Market Review – December 2018

The US equity market had the worst December since 1931. Uncertainties about the trade war, fears of slow global economic growth, unexpected hawkish Fed statements and a partial government shutdown unsettled investors’ appetite for risk. Investors rushed to safe assets. International stocks struggled as well.

In its December meeting, the Fed raised interest rates by a quarter point, as expected, and lowered its median rate forecast to two hikes from three next year. But the central bank retained the language in its statement that the market saw as more hawkish than expected. What scared markets more was that Fed Chairman Jerome Powell stated the Fed was satisfied with its program to reduce the balance sheet and it has no plan to change it. Investors considered the Fed’s quantitative tightening stance as a negative factor for the stock markets.

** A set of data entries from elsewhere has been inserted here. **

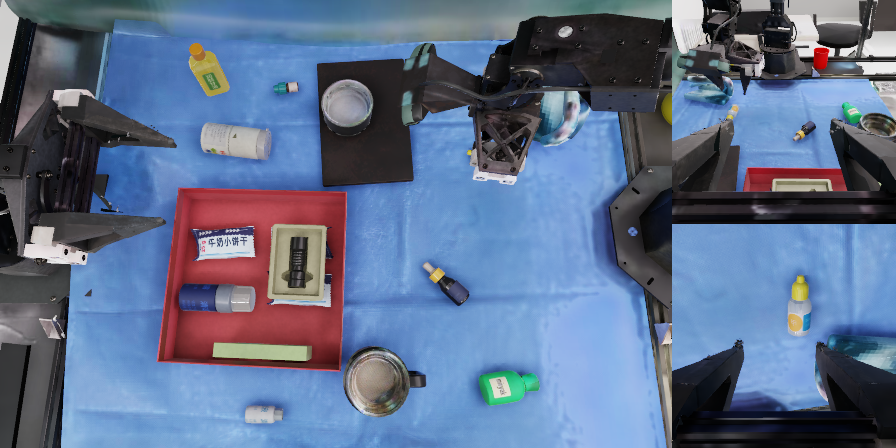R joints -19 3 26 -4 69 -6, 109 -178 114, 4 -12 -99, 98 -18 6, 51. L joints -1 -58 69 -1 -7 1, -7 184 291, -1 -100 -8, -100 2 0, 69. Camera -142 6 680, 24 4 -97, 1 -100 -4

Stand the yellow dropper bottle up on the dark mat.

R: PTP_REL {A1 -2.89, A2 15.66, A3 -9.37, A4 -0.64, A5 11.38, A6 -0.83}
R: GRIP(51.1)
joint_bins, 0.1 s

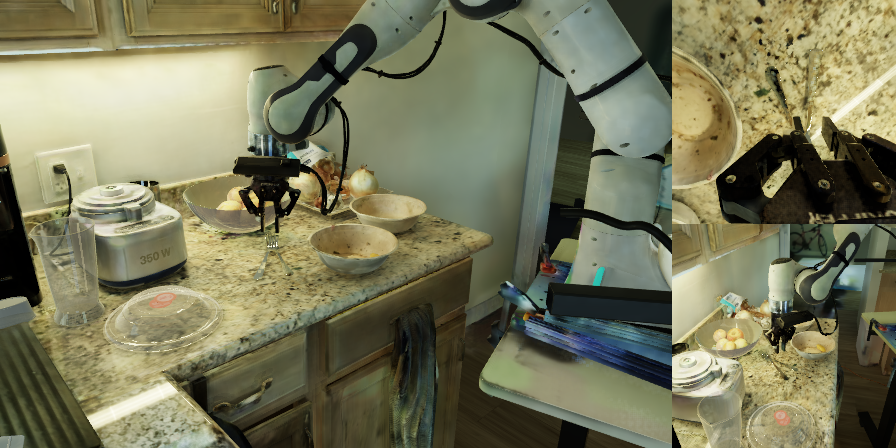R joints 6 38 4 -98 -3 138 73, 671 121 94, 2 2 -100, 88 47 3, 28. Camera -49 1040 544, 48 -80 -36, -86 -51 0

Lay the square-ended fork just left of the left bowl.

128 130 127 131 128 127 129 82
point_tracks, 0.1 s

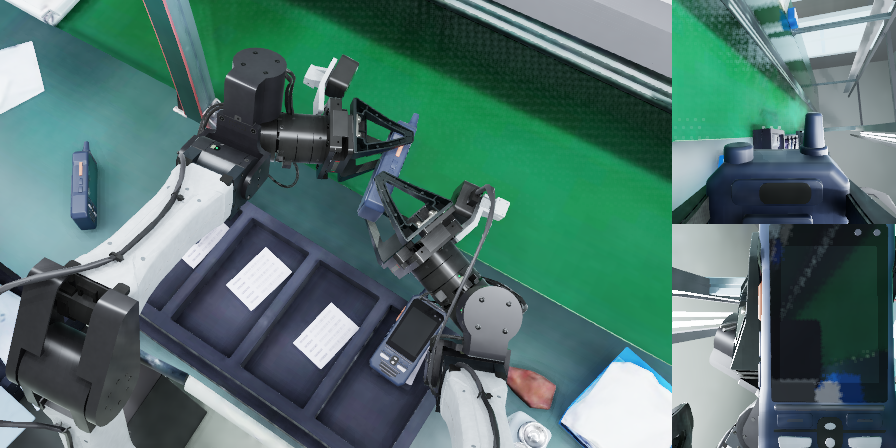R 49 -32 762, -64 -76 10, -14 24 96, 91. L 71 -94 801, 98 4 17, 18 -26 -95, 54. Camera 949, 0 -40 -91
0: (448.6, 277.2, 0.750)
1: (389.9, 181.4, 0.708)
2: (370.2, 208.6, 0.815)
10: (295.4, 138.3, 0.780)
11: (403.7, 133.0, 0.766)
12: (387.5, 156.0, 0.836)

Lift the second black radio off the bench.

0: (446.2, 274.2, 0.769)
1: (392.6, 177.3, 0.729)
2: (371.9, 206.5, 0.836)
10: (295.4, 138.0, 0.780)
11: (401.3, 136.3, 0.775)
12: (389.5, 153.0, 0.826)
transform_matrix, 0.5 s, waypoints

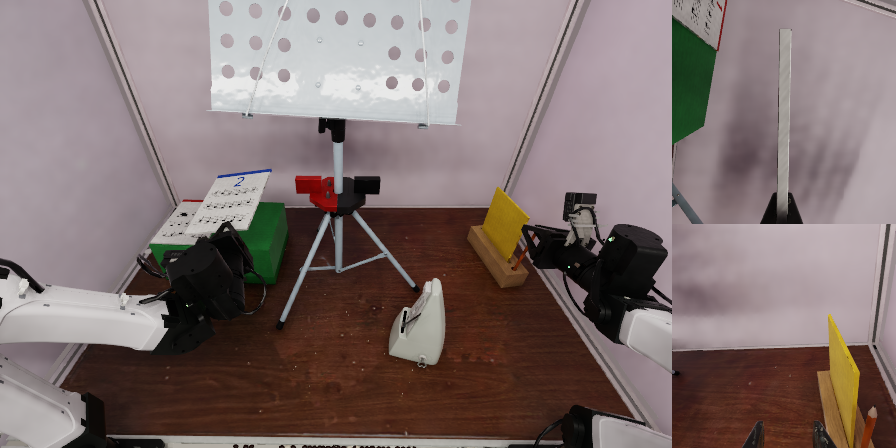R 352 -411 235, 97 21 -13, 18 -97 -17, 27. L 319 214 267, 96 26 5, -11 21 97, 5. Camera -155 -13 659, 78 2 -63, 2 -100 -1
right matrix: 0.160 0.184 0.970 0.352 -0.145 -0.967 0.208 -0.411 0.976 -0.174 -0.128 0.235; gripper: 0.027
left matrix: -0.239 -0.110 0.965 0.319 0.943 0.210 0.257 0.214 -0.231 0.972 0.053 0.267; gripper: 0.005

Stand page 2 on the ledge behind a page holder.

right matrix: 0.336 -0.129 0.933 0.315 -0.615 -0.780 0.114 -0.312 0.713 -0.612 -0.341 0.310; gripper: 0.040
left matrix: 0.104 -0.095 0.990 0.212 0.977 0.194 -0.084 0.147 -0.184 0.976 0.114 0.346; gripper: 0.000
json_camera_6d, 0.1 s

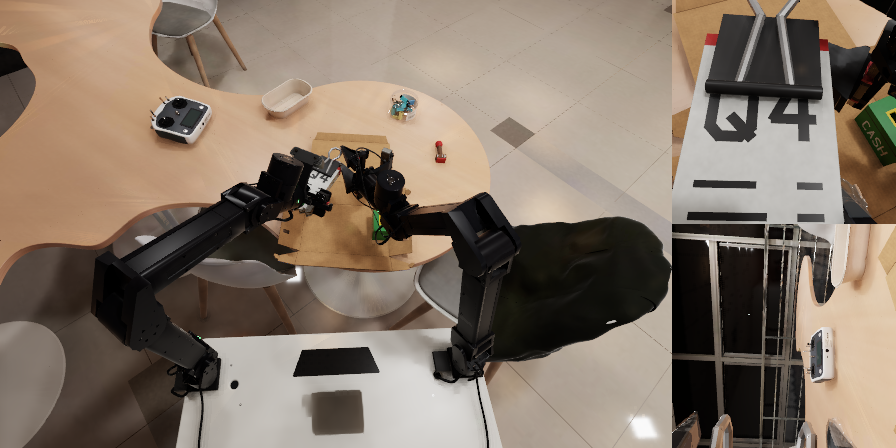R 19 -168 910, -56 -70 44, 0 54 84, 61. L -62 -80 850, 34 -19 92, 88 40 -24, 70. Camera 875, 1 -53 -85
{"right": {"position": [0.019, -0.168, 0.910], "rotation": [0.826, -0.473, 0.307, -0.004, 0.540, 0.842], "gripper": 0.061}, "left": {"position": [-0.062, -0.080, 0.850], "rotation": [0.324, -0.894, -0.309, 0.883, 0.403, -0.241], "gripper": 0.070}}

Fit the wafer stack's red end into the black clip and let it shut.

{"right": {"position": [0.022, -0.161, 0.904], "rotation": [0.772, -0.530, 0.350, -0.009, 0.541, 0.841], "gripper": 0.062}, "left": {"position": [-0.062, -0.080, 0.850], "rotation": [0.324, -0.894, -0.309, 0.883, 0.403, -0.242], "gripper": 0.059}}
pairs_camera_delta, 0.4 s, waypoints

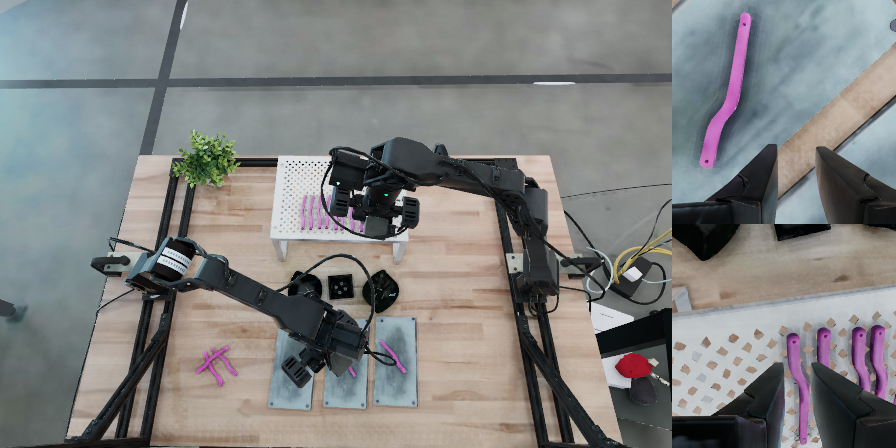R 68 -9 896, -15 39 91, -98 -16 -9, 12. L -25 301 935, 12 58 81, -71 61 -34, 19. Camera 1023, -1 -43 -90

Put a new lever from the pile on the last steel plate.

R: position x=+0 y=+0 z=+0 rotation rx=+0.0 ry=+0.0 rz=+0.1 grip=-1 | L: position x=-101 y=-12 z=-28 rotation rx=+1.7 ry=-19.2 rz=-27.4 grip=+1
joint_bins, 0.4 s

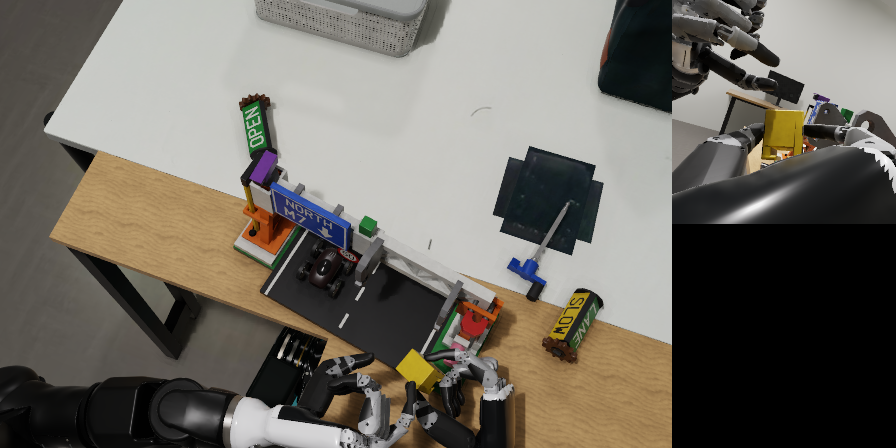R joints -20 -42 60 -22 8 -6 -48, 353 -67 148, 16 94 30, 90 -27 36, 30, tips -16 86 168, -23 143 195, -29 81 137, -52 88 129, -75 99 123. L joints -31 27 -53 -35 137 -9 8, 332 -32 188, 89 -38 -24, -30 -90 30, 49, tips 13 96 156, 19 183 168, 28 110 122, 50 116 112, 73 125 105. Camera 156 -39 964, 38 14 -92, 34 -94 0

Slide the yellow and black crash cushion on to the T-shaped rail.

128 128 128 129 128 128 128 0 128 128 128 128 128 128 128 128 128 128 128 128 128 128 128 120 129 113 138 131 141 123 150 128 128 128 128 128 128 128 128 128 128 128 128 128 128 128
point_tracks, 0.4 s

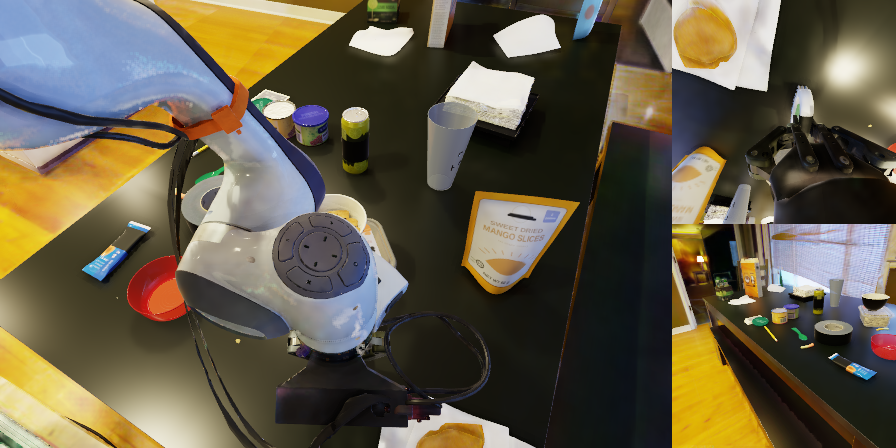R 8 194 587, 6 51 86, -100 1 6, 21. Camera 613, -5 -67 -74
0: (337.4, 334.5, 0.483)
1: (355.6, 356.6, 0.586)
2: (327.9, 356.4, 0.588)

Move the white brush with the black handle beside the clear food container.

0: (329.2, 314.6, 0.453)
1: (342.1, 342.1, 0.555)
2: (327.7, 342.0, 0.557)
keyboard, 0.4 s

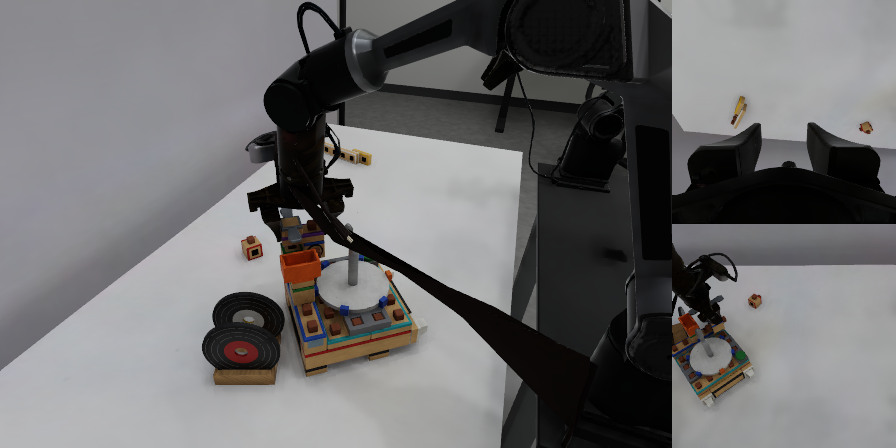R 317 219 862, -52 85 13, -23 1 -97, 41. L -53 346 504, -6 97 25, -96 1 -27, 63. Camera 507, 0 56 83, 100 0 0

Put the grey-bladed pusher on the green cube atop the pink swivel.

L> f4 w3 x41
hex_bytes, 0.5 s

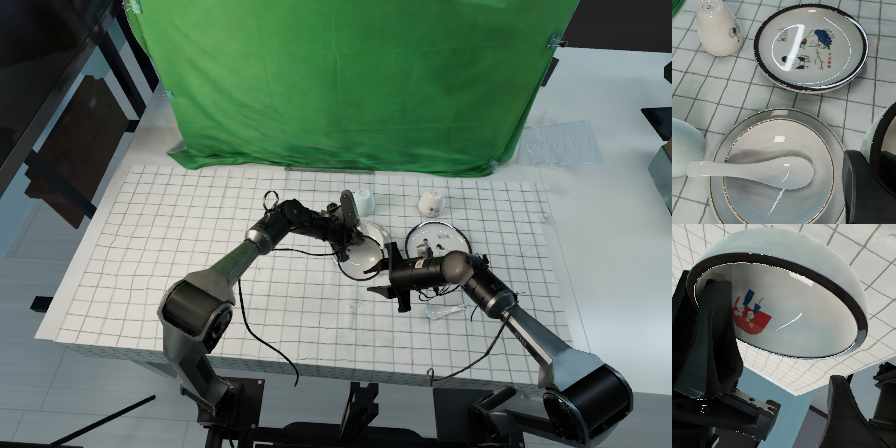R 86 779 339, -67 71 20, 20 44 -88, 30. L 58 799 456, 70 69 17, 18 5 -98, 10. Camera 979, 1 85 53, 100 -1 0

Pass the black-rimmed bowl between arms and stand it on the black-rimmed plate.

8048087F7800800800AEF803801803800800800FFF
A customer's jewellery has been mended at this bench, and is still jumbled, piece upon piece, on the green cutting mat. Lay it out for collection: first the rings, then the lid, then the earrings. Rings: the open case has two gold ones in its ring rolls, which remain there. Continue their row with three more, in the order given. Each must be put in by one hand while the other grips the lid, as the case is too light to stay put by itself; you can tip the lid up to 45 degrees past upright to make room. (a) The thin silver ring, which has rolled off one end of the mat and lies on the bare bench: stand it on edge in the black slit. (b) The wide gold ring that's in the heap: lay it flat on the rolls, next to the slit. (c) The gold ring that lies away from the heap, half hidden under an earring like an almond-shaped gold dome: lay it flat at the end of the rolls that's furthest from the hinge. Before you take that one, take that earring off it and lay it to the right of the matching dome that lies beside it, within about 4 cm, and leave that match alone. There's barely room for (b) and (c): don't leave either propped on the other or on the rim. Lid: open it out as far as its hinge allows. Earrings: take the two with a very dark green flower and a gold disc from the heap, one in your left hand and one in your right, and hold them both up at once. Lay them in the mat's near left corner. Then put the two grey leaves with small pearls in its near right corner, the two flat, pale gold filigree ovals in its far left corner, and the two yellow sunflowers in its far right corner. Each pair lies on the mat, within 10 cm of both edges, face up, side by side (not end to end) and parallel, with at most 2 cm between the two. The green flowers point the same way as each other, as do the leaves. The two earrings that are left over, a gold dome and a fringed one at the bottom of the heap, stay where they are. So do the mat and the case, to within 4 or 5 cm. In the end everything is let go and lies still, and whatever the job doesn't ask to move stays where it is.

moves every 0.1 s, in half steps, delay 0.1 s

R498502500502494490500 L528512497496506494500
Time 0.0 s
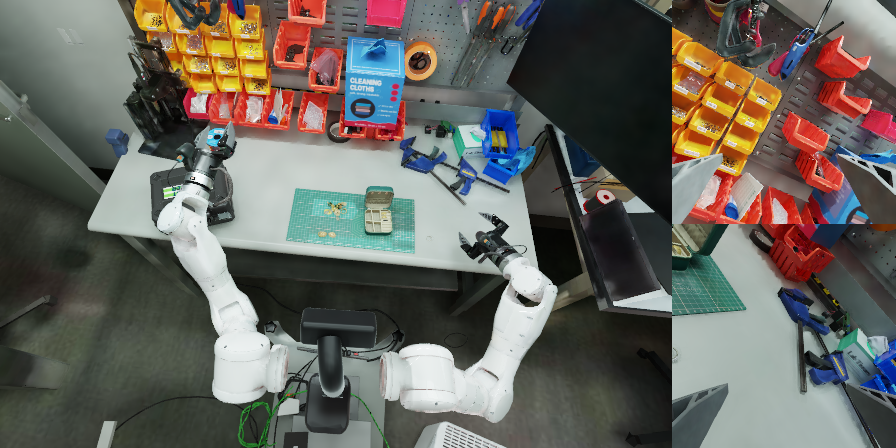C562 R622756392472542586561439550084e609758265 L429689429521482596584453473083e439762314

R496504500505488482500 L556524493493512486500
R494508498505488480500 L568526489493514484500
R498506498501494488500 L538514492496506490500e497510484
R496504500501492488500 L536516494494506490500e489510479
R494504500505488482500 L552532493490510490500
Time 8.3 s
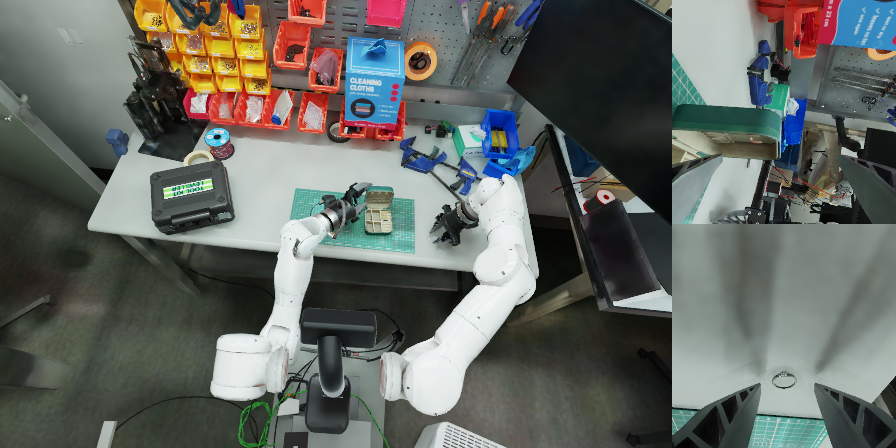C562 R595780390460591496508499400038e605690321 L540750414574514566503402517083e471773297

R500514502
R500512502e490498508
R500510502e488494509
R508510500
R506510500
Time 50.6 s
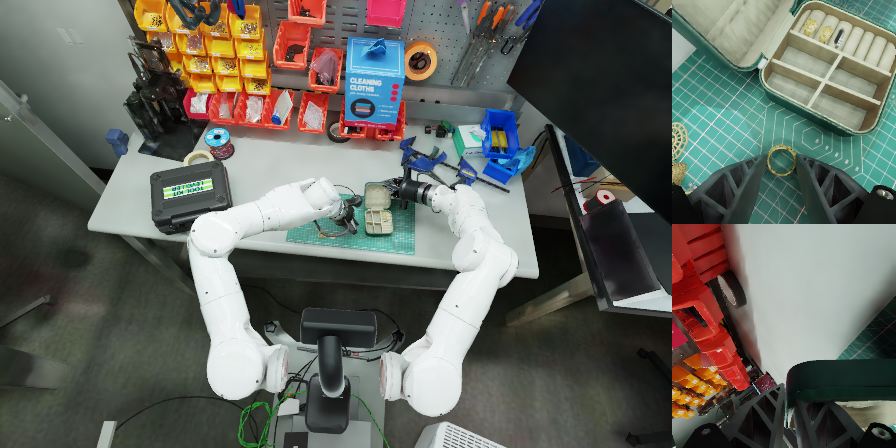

Additionally, many analysts expect a deceleration of economic growth in 2019 driven by tariffs, the fading impact of the tax cuts and higher borrowing costs caused by the Federal Reserve. Globally, tariffs and other protectionist policies are likely to hurt the economic growth in emerging market countries next year. The US GDP growth is on pace for 3% this year, but it is expected to slow down to around 2% next year.

Figure 1:  Asset Class ETF Performance – December 2018

The S&P 500 SPDR ETF (SPY) tumbled by 8.79%, while the small cap stock ETF (IWM) performed worse, down by 11.97%.  The emerging market equity ETF (VWO) fared better, down by 3.34%. Gold (GLD), as a safe-haven investment, rallied 4.94%.  The fixed income asset classes generated strong positive returns. The long-term Treasury bond ETF (TLT) jumped by 5.85% (see Figure 1). Market volatility, as measured by the S&P 500/CBOE option implied volatility, rose to 25.42% on December 31.

All the sectors suffered significant losses. Energy (XLE) was the worse sector amid declining oil prices, falling by 12.43%.  Financials (XLF) also dropped by 11.11% as yield curve was flattening and potentially hurt banks’ profit margin.